Speaking on an analyst call, Rita-Rose Gagne, Hammerson chief executive, said the company will “maintain a retail amenity core, but evolve the mix”.
“We have development opportunities, both on the existing sites and in the adjacent land bank we own. The most appealing and scalable is residential, but other sectors will be appropriate for specific assets,” she added.
In its half year report Hammerson said rent collection rates have continued to improve.
The company reported net rental income of £87.2m for the first six months of 2021, with collection rising to 71pc for the period.
Hammerson has received 65pc of rent for quarter three this year. Across the group, 90pc of billable rents have been collected for last year.
In Ireland, the group has collected 83pc of rent in respect of 2020. For the first half of this year, rent collection rates here are at 65pc.
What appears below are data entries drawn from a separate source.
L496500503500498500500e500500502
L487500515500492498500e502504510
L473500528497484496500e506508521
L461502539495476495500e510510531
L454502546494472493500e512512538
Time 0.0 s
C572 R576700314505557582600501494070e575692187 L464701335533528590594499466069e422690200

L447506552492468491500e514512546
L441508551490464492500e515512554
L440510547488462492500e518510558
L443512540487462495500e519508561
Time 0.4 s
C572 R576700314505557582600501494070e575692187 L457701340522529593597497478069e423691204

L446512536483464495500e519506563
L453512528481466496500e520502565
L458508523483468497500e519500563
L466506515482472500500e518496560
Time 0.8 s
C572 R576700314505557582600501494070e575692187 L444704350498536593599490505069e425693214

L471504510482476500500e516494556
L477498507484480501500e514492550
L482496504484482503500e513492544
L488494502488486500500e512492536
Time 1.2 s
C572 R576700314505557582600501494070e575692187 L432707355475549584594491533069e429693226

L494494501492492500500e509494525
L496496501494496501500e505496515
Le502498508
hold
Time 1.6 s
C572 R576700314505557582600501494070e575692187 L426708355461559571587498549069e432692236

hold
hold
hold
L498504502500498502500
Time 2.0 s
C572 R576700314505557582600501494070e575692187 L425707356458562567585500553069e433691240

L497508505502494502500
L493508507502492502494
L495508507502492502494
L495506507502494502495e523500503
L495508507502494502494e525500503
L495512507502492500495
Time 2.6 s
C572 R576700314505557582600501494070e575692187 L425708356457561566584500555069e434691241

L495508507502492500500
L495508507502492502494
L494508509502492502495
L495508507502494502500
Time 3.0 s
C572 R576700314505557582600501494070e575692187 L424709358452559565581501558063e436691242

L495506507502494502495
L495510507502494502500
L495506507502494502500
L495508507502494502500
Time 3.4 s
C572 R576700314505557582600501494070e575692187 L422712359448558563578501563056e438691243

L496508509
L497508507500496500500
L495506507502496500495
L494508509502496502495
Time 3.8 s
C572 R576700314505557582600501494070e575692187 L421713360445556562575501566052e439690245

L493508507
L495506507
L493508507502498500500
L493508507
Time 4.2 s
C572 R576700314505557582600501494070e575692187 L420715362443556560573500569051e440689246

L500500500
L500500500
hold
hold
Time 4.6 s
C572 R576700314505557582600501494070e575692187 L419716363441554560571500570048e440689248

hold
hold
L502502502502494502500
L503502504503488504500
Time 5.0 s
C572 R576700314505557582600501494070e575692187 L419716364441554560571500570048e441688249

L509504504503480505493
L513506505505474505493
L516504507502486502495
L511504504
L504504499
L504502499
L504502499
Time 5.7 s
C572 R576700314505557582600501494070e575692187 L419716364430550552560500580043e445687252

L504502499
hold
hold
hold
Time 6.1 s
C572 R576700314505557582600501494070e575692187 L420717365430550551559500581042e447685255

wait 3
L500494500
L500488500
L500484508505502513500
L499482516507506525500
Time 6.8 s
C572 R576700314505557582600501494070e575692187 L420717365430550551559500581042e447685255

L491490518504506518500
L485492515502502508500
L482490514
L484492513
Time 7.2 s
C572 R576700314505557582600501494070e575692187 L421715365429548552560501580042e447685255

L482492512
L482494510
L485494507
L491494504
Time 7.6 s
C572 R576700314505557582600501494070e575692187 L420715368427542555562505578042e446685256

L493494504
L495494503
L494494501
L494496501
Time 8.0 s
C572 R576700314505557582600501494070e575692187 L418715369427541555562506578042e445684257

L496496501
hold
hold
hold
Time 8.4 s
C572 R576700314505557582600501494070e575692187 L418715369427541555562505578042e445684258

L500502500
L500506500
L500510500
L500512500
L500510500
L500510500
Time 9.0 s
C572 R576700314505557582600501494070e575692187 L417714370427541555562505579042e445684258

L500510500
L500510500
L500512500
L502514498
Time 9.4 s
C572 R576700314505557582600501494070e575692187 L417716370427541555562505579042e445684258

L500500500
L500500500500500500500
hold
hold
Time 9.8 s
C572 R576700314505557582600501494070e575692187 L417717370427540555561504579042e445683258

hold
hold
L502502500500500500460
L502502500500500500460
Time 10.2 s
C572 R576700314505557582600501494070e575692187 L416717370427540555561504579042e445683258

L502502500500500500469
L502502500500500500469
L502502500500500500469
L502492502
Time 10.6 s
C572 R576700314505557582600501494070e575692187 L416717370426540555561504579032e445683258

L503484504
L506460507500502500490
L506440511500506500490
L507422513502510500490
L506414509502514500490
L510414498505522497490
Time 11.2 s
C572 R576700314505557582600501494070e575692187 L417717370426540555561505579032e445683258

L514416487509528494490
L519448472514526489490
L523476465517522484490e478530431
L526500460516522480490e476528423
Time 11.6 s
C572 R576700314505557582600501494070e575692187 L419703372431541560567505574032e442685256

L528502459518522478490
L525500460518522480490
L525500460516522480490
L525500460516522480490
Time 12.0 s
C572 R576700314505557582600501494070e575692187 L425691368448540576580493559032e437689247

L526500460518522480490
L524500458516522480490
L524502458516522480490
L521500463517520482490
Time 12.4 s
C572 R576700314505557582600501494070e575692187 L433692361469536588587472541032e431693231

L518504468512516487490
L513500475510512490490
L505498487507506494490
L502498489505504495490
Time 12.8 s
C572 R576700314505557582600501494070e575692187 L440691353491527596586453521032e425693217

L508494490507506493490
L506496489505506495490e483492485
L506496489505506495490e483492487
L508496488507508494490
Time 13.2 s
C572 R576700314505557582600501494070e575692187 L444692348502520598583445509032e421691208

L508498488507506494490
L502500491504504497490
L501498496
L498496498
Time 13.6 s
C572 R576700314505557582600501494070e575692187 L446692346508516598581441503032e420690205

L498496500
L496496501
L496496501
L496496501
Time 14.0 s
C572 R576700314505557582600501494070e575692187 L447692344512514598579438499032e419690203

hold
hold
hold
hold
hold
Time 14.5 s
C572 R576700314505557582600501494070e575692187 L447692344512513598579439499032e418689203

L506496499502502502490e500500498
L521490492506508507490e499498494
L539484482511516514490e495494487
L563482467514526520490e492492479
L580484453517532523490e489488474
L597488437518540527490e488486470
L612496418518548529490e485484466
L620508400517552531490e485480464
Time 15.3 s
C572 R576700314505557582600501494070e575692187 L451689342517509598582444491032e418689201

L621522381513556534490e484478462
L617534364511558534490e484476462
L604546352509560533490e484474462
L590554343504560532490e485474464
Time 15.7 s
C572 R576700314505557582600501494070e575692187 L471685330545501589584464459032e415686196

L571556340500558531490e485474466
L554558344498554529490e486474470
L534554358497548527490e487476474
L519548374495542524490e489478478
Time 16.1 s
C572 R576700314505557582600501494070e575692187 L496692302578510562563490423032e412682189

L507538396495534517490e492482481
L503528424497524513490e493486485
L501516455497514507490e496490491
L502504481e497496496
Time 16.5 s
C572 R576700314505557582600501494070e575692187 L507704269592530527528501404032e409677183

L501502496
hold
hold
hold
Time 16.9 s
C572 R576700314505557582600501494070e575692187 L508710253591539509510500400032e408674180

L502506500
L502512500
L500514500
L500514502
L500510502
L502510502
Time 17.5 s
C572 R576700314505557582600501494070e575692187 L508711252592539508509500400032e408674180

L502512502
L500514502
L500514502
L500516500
The company said it has seen an “encouraging” pick up in leasing in the first half of the year. Leasing volumes at its flagships totalled £9.8m in the first half of this year, 123pc higher than the same period in 2020, and 17pc higher than the first half of 2019. The company said there is a “marked difference” in the underlying strength of the leasing demand across the group, with France and Ireland continuing to outperform the UK.
Estimated rental value (ERV) has fallen by 29pc in the UK, 4pc in France and 14pc in Ireland relative to their peak levels in December 2017 for UK and France, and December 2018 for Ireland. The company expects UK rents to stabilise when ERV levels are approximately 35pc below their peak, with France and Ireland reporting “lower reductions”.
Hammerson provided rent waivers for lockdown periods during 2020 and 2021 totalling £41m. Last month the listed company said it does not expect to offer rent cuts or rent holidays to retailers in the future. The company went on to warn that “all avenues to collect rents due are being pursued”.